In 2020 my brother the computer engineer was able to help me put together a WiFi bridge between those computers in my office and the UVerse gateway in the front room. As I reeled up those cables to put them in storage, I was astonished at just how filthy they'd become over the years (I originally set up our LAN back in 2004, although the router did have to get relocated from my office to the front room when we first got DSL in 2007 and the router needed to be closer to the DSL modem) -- and how much more convenient it was when I didn't have to worry about those not tripping over two cables every time I needed to go out to the garage, or through certain parts of my office. Sure, there were shorter Ethernet cables connecting the G3 and G4 to the Apple AirPort Extreme base station, which was communicating to the Airport Express in the front room, tied to the UVerse gateway, but those were so small that it was the same effect as if everything were on WiFi.
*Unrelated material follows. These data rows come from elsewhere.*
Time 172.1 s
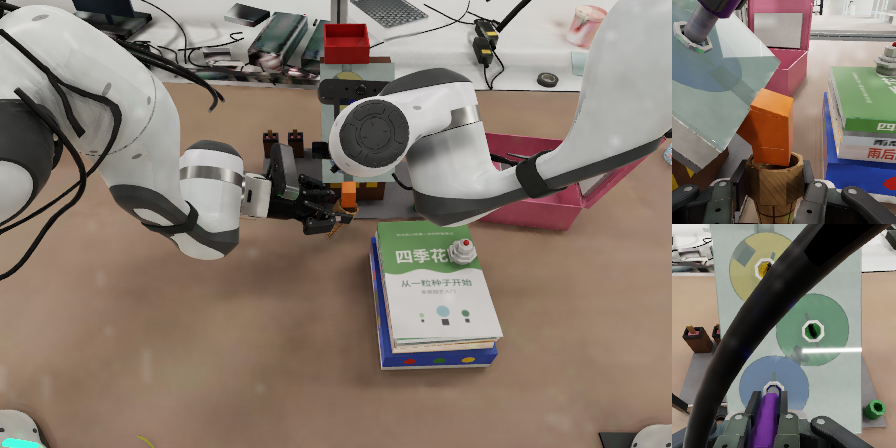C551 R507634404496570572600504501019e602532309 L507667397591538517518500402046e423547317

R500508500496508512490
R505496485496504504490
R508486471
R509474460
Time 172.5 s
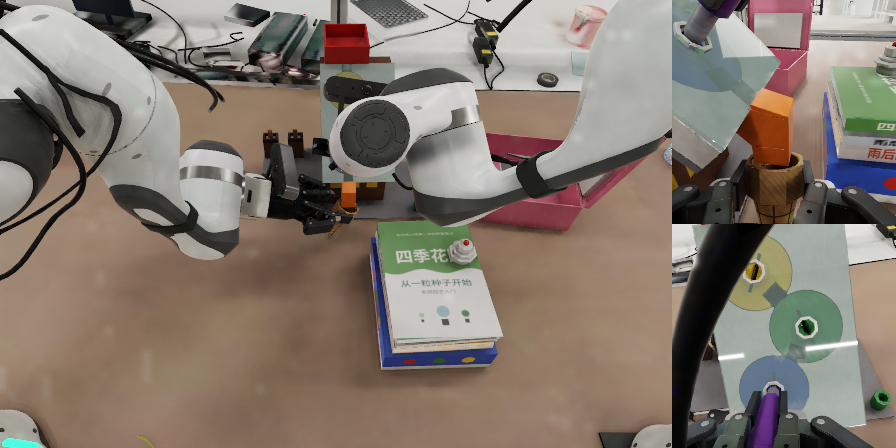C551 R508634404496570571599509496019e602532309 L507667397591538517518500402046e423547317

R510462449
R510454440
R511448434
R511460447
And I tend to be a late adopter of these technologies, typically receiving them as hand-me-downs or buying them off eBay or at thrift stores. The average reader of cyberpunk probably regards WiFi connectivity throughout the house as a given, and would find a house wired for Ethernet as oddly quaint, like one with phone jacks in every room, or even one piped for gas lamps in every room. So the technology in a cyberpunk story or novel has to presuppose wireless connectivity under its tech, unless there is a very good reason to need some form of hardwired connectivity. Similarly, the devices themselves need to be sufficiently advanced from the top tier of generally available that they feel as gosh-wow as the protagonist's "deck" in Neuromancer, with capabilities that we can only dream of.
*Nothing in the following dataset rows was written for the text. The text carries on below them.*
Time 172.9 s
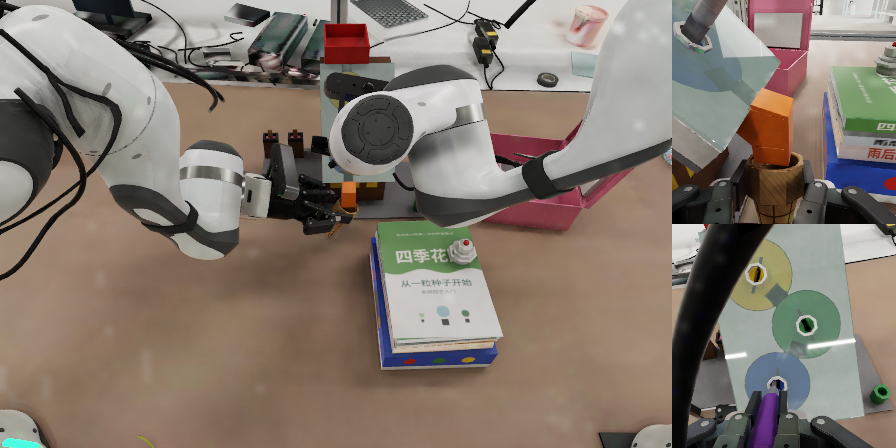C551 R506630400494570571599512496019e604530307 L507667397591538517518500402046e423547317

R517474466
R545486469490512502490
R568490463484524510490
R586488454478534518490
Another interesting thing is how cyberpunk, its tropes and its aesthetics have influenced other sf genres, including space opera. For instance, we can see the influence of cyberpunk in transhumanist novels and games such as Eclipse Phase -- and when an author wants to retain an old-school aesthetic in the technology of a space opera future, it's often necessary to consciously embed reasons for the lack of advancements in those areas. For instance, David Weber's Honor Harrington 'verse has its Final War in its backstory, and what little information we get about it (even hardened soldiers dislike talking about those horrors) makes it unsurprising that it should have generated powerful taboos about a whole range of technologies, taboos that have persisted centuries lower and restricted the advances of a wide range of technologies so that the future feels a lot more like the futures of classic space opera. Similarly, David Drake's Republic of Cinnabar Navy 'verse had an even more destructive war between Earth and the Inner Worlds that led to a centuries long Dark Age until more distant worlds such as Cinnabar could build their tech base back up to being truly spacefaring, but with a society that innovates more slowly and cautiously.